Sunday, July 22, 2007

A Tale of Two Wolfe's


I've been reading a collection of short stories by Thomas Wolfe. This is the Wolfe born in Ashville, North Carolina in 1900 and published his first novel, Look Homeward, Angel, in 1929. He died a young man in 1938 leaving a trail of manuscripts and stories that have become literary masterpieces.

He is not to be confused with the current writer Tom Wolfe. This Wolfe was born in Richmond, Virginia in 1931. This Wolfe began his career as a journalist writing for the Washington Post and the New York Herald Tribune. He called his mixture of literary techniques and journalism a "new journalism" that experimented with various ways to tell a fact-based story. He may be best known for his novel Bonfire of the Vanities.

Thomas Wolfe attended Harvard, while Tom attended Yale. Thomas taught for time at New York University and later spent time traveling through Europe. Tom, however, spent ten years as a newspaper journalist, mostly as a general assignment reporter.

I'm now reading The Complete Short Stories of Thomas Wolfe (Francis E. Skipp, Ed., 1987). The compilation contains all of his published short story material. The stories are arranged by date, in the order in which they were published.

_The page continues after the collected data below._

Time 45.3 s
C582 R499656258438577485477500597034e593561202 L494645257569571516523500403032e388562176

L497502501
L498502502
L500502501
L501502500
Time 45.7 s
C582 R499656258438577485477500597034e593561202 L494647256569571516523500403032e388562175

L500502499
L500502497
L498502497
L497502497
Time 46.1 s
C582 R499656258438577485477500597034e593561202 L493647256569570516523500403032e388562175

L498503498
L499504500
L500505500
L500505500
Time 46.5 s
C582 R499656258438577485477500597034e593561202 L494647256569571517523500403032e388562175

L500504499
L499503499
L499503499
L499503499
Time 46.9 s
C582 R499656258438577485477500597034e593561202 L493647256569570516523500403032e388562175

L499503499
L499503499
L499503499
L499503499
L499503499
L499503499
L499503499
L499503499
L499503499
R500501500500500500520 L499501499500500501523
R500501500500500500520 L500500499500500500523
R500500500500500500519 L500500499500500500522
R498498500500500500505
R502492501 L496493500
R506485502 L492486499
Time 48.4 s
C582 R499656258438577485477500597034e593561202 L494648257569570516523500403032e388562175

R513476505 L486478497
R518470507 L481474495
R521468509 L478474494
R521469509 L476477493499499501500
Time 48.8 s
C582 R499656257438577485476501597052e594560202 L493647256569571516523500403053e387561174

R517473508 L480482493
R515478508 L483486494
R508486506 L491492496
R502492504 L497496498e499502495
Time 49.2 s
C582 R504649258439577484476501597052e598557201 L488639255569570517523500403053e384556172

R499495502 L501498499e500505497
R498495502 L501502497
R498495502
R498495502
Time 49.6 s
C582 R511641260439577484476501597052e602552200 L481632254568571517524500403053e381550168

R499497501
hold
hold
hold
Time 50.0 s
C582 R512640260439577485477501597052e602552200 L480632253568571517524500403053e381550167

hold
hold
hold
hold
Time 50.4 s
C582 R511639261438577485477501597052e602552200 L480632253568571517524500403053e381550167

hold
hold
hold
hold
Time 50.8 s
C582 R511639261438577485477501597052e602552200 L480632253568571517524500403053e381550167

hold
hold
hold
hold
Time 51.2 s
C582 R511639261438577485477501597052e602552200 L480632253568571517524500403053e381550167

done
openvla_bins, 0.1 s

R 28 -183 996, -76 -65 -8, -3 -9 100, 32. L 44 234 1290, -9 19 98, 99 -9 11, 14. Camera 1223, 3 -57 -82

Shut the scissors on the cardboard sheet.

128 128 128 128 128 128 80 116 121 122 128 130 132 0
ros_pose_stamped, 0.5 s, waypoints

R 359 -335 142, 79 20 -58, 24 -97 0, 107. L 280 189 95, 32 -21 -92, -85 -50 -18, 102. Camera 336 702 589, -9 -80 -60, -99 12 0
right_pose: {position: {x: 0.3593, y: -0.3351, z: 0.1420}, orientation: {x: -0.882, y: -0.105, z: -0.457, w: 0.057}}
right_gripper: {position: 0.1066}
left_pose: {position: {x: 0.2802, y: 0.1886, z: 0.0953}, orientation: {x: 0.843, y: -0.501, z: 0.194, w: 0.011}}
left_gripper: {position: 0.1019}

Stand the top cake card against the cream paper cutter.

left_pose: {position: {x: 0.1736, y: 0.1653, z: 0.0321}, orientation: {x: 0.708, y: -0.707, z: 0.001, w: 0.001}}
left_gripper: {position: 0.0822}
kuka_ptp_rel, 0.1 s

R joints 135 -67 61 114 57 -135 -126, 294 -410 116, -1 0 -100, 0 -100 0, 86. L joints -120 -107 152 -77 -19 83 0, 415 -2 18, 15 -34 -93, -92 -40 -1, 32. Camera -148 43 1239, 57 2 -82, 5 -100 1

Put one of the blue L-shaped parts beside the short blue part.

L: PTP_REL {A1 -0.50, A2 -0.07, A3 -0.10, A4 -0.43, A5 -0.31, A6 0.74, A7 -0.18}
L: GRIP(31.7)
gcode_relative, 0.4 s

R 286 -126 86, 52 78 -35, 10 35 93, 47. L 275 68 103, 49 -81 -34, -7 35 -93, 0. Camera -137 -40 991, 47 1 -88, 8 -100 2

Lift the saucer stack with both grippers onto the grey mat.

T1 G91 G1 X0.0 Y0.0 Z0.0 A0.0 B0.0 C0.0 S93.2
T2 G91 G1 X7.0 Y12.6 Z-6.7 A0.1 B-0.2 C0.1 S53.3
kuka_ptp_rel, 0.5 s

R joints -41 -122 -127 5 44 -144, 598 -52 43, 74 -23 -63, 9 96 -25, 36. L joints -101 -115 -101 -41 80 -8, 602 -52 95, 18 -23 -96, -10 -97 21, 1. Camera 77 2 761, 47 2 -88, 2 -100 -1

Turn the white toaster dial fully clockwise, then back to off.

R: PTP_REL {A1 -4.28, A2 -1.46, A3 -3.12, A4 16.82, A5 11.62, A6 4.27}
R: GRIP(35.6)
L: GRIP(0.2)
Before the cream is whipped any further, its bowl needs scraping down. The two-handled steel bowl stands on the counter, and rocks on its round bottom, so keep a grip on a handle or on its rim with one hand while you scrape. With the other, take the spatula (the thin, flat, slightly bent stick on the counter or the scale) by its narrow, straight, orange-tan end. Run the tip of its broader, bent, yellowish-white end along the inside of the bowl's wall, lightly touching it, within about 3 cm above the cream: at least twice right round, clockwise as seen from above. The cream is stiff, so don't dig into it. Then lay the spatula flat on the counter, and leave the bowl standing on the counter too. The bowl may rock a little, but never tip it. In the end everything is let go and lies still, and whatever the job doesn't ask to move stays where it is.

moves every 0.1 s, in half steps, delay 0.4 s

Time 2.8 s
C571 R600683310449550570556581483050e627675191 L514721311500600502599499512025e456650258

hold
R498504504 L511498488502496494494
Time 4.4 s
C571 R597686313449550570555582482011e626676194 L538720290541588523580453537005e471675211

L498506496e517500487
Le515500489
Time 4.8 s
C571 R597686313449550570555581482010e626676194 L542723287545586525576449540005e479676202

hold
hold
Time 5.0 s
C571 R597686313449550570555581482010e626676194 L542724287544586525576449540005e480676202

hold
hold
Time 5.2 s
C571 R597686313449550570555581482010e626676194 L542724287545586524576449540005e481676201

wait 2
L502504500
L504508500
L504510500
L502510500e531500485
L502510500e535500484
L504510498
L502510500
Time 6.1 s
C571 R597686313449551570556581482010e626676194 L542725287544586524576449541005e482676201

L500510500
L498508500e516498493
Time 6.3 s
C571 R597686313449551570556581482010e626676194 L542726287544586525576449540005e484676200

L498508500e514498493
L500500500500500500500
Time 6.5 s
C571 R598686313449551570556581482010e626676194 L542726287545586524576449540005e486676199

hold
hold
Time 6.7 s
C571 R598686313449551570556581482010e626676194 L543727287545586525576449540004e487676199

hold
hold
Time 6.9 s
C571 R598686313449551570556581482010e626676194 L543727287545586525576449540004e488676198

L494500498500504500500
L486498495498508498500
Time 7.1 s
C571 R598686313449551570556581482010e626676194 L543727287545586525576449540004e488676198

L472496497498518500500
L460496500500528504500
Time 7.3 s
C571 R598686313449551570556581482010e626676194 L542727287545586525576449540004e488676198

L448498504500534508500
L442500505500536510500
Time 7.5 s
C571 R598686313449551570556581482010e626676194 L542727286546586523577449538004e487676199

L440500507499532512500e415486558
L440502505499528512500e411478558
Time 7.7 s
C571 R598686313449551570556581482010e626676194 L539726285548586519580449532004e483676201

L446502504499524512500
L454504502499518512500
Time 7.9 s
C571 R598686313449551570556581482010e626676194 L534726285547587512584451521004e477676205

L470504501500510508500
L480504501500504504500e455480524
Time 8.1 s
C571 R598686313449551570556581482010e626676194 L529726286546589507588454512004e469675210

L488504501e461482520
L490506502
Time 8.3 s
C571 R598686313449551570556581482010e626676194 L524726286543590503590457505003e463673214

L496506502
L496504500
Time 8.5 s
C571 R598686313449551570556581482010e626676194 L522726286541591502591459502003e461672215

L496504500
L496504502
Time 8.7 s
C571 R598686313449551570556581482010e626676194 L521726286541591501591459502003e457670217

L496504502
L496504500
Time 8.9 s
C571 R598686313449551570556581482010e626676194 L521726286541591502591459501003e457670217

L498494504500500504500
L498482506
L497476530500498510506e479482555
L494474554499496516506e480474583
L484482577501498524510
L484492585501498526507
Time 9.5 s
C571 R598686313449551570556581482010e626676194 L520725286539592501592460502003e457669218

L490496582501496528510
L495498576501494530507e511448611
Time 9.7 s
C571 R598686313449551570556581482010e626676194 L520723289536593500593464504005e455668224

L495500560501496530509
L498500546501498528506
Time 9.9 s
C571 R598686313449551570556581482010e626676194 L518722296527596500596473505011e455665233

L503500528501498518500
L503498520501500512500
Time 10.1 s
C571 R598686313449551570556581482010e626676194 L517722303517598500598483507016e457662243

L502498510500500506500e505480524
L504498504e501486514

Having just finished a book on the friendship between U.S. Grant and William T. Sherman, I suppose the idea of reading two authors with the same name was intriguing to me. They certainly weren't friends, nor even knew each other. Tom Wolfe was only eight years old when the elder Thomas Wolfe died at the age of 38. But a pairing is a pairing, even if only by name. I also just purchased a book published in 2003 on the friendship between Winston Churchill and Theodore Roosevelt.

For whatever reason, I'm interested in juxtaposing two historical figures, or in the case of the Wolfes two authors, and discovering what I can about their relationships. I'm not sure I'll learn anything by placing Thomas and Tom side-by-side as I read their works, but I have a sneaking suspicion that something will emerge through their writings that will be simpatico.